There are fundamental disadvantages of models with reference-based mappings or intrusive classification. The disadvantage of exploiting information that is not accessible to the human listener, who must perform the task with noisy processed stimuli, is a potential uncontrolled bias of the prediction towards unrealistically high performance levels. For human listeners, the limited information results in a desired natural lower boundary for their performance in speech recognition tests, which is commonly quantified with the SRT. Models with intrusive classification intentionally circumvent the difficulties associated with solving the task, possibly at the cost of universality. The disadvantage of using empirical reference data is that a part of the model is undetermined by design and needs to be filled in with empirical data that compensates for any unexplained detail. Apart from requiring empirical measurements prior to predictions, the selection of a specific empirical reference makes implicit assumptions about the generalization ability towards unknown conditions and the model construction. These assumptions might eventually be violated if the predicted conditions differ from the reference condition (e.g., different noise type, different SNR, different vocabulary, different speaker, or different nonlinear channel characteristics, etc.). If the prediction accuracy depends on the selection of the reference (which often is the case), the universality of the model is clearly limited. Further, the models are not strictly objective when empirical reference data from speech recognition experiments influence the outcome of the predictions. An unpleasant “synergistic” effect in models that use reference-based mapping and intrusive classification is that the former conceals any indication of wrong assumptions of the latter. In other words, a bias due to superhuman knowledge can neither be detected nor quantified.

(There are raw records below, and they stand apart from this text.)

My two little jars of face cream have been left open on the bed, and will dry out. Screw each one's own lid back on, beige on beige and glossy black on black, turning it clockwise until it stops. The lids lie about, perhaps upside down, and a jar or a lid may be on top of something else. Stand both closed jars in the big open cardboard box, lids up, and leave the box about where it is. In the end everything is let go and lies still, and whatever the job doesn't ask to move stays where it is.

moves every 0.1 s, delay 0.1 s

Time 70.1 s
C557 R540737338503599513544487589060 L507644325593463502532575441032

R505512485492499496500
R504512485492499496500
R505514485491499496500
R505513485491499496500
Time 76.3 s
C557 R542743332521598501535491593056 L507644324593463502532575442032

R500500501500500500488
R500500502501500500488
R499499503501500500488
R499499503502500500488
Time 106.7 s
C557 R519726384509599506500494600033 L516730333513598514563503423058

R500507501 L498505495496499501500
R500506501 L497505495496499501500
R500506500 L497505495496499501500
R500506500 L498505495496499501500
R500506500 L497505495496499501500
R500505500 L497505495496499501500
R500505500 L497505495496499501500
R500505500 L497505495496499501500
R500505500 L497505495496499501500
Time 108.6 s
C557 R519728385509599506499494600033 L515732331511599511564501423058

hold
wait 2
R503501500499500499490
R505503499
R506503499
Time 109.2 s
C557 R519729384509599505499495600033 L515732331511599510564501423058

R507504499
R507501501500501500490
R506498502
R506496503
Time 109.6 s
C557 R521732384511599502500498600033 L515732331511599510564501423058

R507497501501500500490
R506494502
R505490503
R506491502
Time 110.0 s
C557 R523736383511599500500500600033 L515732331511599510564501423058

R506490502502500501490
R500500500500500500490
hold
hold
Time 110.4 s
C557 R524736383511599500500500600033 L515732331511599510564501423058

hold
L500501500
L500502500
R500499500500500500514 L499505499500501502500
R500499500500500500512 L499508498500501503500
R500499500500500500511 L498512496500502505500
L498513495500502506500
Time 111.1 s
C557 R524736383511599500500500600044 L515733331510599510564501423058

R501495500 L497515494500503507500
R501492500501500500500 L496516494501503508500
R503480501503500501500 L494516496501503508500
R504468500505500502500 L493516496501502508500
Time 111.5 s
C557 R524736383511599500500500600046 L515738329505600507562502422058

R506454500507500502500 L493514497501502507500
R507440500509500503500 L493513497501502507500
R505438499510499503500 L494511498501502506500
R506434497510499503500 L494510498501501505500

A first step to address these drawbacks was already taken by Holube and Kollmeier (1996), who used a dynamic-time-warp (DTW)-based speech recognizer with a modified version of the perception model (PEMO) from Dau, Püschel, and Kohlrausch (1996) as a front-end to estimate word recognition rated depending on the SNR, hence measuring the psychometric function of what can be considered a very simple ASR system. In its initially presented form, it uses nonintrusive classification because it performs the speech recognition task (on a word level) comparing noisy test words with noisy response alternatives. Therefore, it could be even used with nonlinear signal processing. Further, it is the only discussed approach that does not need empirical reference data to predict the outcome (recognition probability depending on the SNR). The approach in the current study shares many properties and goals with the modeling approach from Holube and Kollmeier (1996). However, to achieve an acceptable prediction accuracy on a logatome recognition task, Jürgens and Brand (2009) found that the approach required knowledge about the clean speech samples when performing the speech recognition task, that is, using intrusive classification. Its use with fluctuating noise maskers did not provide satisfactory prediction accuracies, and there are reasonable doubts that the approach in its presented form would generalize to realistic fluctuating noise conditions (Holube, Wesselkamp, Dreschler, and Kollmeier, 1997). In other words, the system was not sufficiently robust against fluctuating noise maskers.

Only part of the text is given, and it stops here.